A state-appointed panel said today that Colorado’s public employee pension fund should cut benefits and replace its entire board of directors to erase a projected $12.8 billion shortfall.
The panel, chaired by former Gov. Dick Lamm, warned the Public Employees Retirement Association will go bankrupt in 30 to 40 years unless changes are made.
PERA covers 68,000 retirees and 175,000 active workers in state and local governments.
Lamm said politicians had too much control over the association.
He said the 16-member board does not have the experience needed to run a $30 billion fund carrying such a large unfunded liability.

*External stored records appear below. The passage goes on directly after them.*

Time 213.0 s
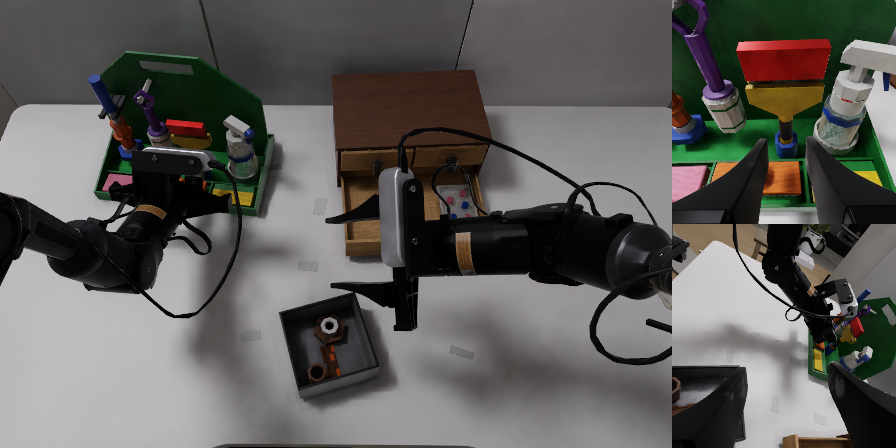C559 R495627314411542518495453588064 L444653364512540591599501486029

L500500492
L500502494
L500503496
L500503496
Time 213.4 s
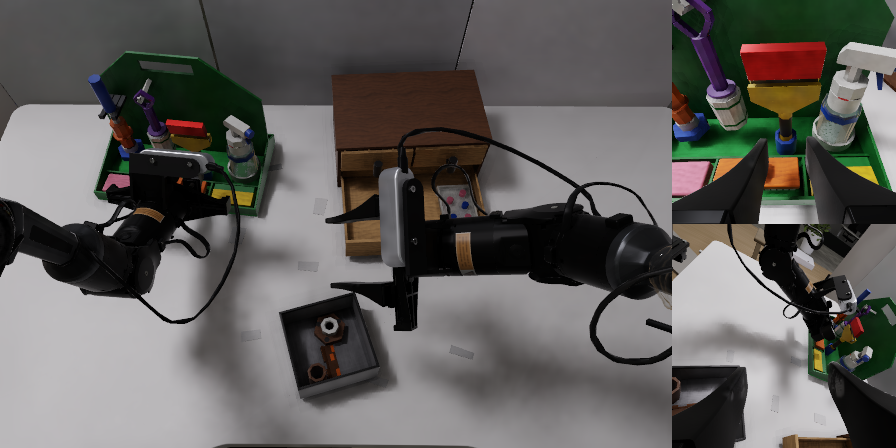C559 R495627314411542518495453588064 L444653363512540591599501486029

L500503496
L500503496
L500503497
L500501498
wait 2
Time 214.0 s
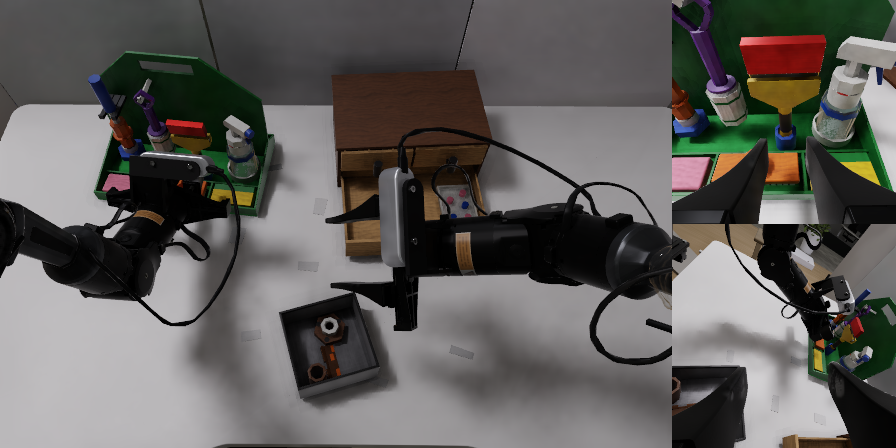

“Politicians are at fault, PERA is at fault, governors were at fault. There is enough blame to go around,” Lamm said.
Katie Kaufmanis, a spokeswoman for the fund, said the board was not given a chance to review the report before it was released. She said the board will study it and make recommendations to lawmakers, who would have to approve the changes.
The panel was established by Mike Coffman, the state treasurer who took a leave of absence to serve with the Marines in Iraq.
Acting state Treasurer Mark Hillman received the recommendations from Lamm.
“Coloradans deserve a plan that state workers can count on and taxpayers can afford,” Hillman said.
The commission recommended that state lawmakers start by replacing the 16-member PERA board, which includes the state auditor and the state treasurer as ex-officio members. It has nine elected members from the state and school division; two members representing municipalities, one judicial member and two PERA retirees. Each division chooses its own representatives.
It also recommended increasing the employee contribution rate from 8 percent to match the employer’s contribution rate of 10.15 percent; lowering the cost of living adjustment for current employees to either 3 percent or the rate of inflation, whichever is lowest; and increasing the retirement age for current members under 40 years of age to 55 and possibly as high as 65.
“As the key findings of the commission bear out, the overriding cause of PERA’s financial deteriorating stems primarily not from circumstances in the external environment, but rather the failure of PERA management and its governance structure to act as responsible stewards,” the commission reported.
Still, the commission recommended keeping the current pension fund structure in place.
University of Colorado economics professor Barry Poulson, a member of the commission, disagreed and issued his own report. He said the only way the pension plan can survive is by changing from a defined benefit plan, where PERA pays a given benefit and taxpayers assume the risk, to a defined contribution plan where employees and employers pay a share of wages into a personal account and the employees own their own accounts.
“PERA belongs to a bygone era,” Poulson said.
Lamm, a Democrat, said PERA ran into serious problems in 1999, when politicians including GOP Gov. Bill Owens, the first Republican governor in 24 years, allowed public employees to buy years worth of service credits drastically below cost in an attempt to reduce the size of government.
That resulted in a flood of new retirees, shortly before the fund began incurring record losses between 2000 and 2002 as the state economy slumped. Public employees rushed to take advantage of the opportunity, in some cases taking out second mortgages on their homes so they could retire early.
In 2003 alone, PERA members purchased $2 billion worth of service credits for $772 million, increasing the unfunded liability.
Owens’ spokesman, Dan Hopkins, said the governor’s goal at the time was to reduce government costs. Owens said state lawmakers agreed with the plan and approved it.
Lamm said Democrats also bore responsibility by agreeing to a fixed, 3.5 percent cost of living adjustment.
“The result of this change is that on a current dollar basis, the average retiree will in the future actually receive more in retirement income than the average active worker will receive in pay,” the commission said.
The commission said other bad decisions included lowering the retirement age to 50 (with 30 years of service), decreasing employer contribution rates and matching voluntary contributions.
Lamm said the nine-member commission was unable to agree on the best way to appoint new board members and would leave that to lawmakers.